I am a 57-year-old white American male infected with Hepatitis C. I am involved in a controlled medical research study by Roche Pharmaceuticals of an experimental Polymerase Inhibitor (RO5024048 also known as RG7128) drug therapy for the virus. This document is the story of my illness and the experience of treatment. My lovely and pretty damn wonderful wife will be contributing her take on the experience as well.

Monday, June 25, 2012

The Day My Energy Returned



For the first several months after completing the ribavirin and interferon standard therapy I still had a  very low energy level. It wasn't exactly exhaustion but it was a situation wherein if I did anything more than normal exertion it would wear me out and I would need to take a nap or at least sit down and rest. On a normal workday, I would work seven or eight hours go home and not be able to do anything in the evening unless I took a nap after work. If it were a particularly hard day at work I wouldn't really have the energy to do anything whether or not I rested after I got home. This gradually improved as the months went by but there was no breakthrough, there was no point when I felt that my energy level had returned to normal. It was just a holding pattern with very gradual improvement.

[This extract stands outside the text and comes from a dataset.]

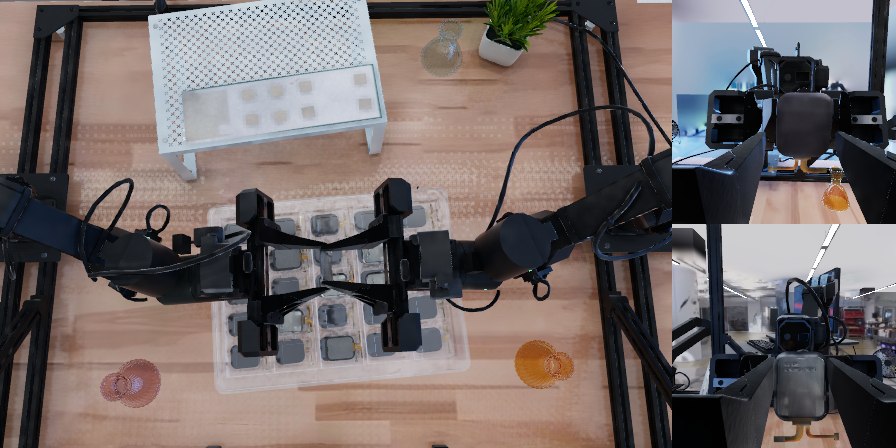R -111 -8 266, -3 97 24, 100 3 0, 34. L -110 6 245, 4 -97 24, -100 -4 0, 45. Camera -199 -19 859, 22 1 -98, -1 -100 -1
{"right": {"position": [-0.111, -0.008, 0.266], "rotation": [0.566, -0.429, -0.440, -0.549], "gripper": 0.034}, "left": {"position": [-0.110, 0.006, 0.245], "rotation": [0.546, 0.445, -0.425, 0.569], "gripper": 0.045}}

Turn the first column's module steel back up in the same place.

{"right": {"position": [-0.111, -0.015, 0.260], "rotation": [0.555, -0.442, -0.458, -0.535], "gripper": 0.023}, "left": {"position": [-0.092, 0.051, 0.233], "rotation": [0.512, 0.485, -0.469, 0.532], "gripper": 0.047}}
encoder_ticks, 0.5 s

This continued until about mid-March of this year. At that point, almost 9 months to the day when I had finished treatment, it felt as though a switch was thrown and suddenly I had my energy back. I could move faster, I had a bit more strength, but more importantly I was not exhausted by doing basic physical activities. I'm not sure why this occurred when it did. Other people who have been through treatment have told me that you have to completely ignore the time frames that the medical professionals give you for recovering from treatment. Most of the literature indicates one to 3 months, some say 3 to 6 months. People who have gone through treatment that I have talked to state almost unanimously that you will not get back to normal until the same number of months have passed from the end of treatment that you spent in treatment itself. I was in treatment for 18 months and the amount of time passing before I began to feel a genuine return of energy or and w approximation of the way I felt before treatment began was nine months, so perhaps there is a correlation where one month of recovery for every two months of treatment will eventually return you to at least a semblance of your previous state. Whatever the case, I don't have a specific reason related to the treatment that would indicate to me why suddenly I began to feel better.

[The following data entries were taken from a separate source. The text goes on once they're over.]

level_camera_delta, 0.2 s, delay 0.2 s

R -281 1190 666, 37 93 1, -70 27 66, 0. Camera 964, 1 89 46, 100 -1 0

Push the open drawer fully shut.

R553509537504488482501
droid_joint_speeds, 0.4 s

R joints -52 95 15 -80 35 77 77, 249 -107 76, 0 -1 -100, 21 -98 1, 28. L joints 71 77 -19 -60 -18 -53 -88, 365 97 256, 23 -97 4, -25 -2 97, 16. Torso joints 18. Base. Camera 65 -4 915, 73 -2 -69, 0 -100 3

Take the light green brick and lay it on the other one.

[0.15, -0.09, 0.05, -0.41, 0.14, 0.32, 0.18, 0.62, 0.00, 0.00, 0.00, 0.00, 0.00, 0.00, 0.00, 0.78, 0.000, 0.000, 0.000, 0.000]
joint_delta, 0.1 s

I still have a long way to go. I feel tired after levels of exertion that would not have tired me nearly as much before the treatment began. I also still feel some cognitive and memory deficits that I truly hope will go away as more time passes from the end of treatment. I still hold out the faint hope that my thyroid gland may eventually recover some of its function. At this point, being able to do what I can now is a wonderful thing.

I suspect the change may have had something to do with the time of year if nothing else. I began to feel better around the beginning of spring and two things happen around that time. Daylight savings time starts, and the weather begins to dry out and get warmer. The combination of the sun not setting a 5:30 p.m. and better weather no doubt did a great deal to energize my body and my mind. I don't think it's a complete explanation, but it must have had an effect. Another thing that happens at that time of year is that spring training for the baseball season is coming to a climax and the start of the  regular season is just a few weeks away. I have loved baseball since I was a boy and I'm sure that the excitement of the upcoming season must have given me some energy as well. My fantasy baseball draft was only a few weeks away and that always sharpens the concentration and brings on the energy.

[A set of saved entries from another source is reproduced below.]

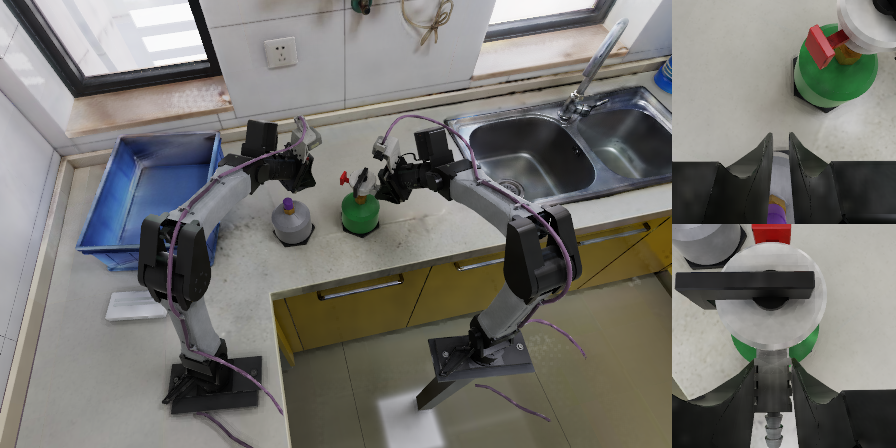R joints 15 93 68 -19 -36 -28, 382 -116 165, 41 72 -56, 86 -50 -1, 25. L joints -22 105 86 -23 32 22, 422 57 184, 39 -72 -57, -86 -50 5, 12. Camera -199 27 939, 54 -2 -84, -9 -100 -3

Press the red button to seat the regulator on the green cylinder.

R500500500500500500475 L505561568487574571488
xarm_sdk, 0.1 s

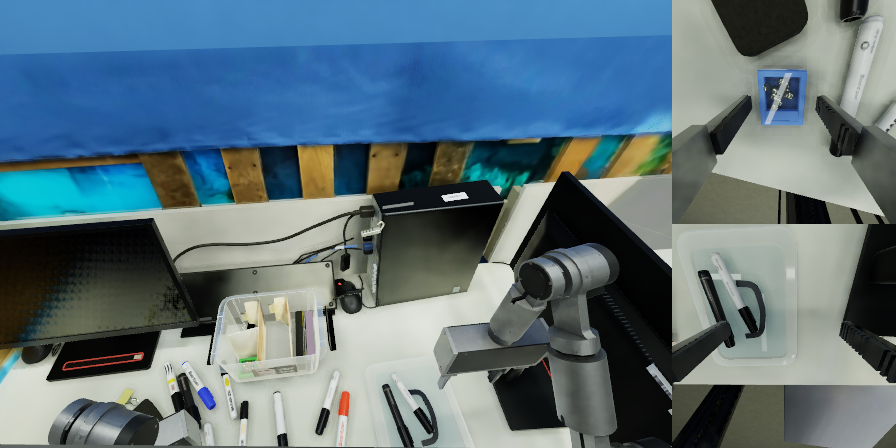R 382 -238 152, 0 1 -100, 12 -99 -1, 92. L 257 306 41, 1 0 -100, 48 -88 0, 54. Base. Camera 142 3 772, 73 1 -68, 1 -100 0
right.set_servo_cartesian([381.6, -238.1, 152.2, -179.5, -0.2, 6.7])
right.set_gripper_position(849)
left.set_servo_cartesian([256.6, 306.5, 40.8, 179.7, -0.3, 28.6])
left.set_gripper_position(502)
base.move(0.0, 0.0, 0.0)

So who knows. perhaps it was not some set period of months after the end of treatment that triggered the renewal of my energy but instead was simply a combination of longer days warmer days and the start of baseball season. Whatever reason or combination of reasons it was I'll take it. I was so tired of being tired, so tired of being somewhat depressed and so tired of having my muscles feel sore and weak that whatever the reason it's good enough for me.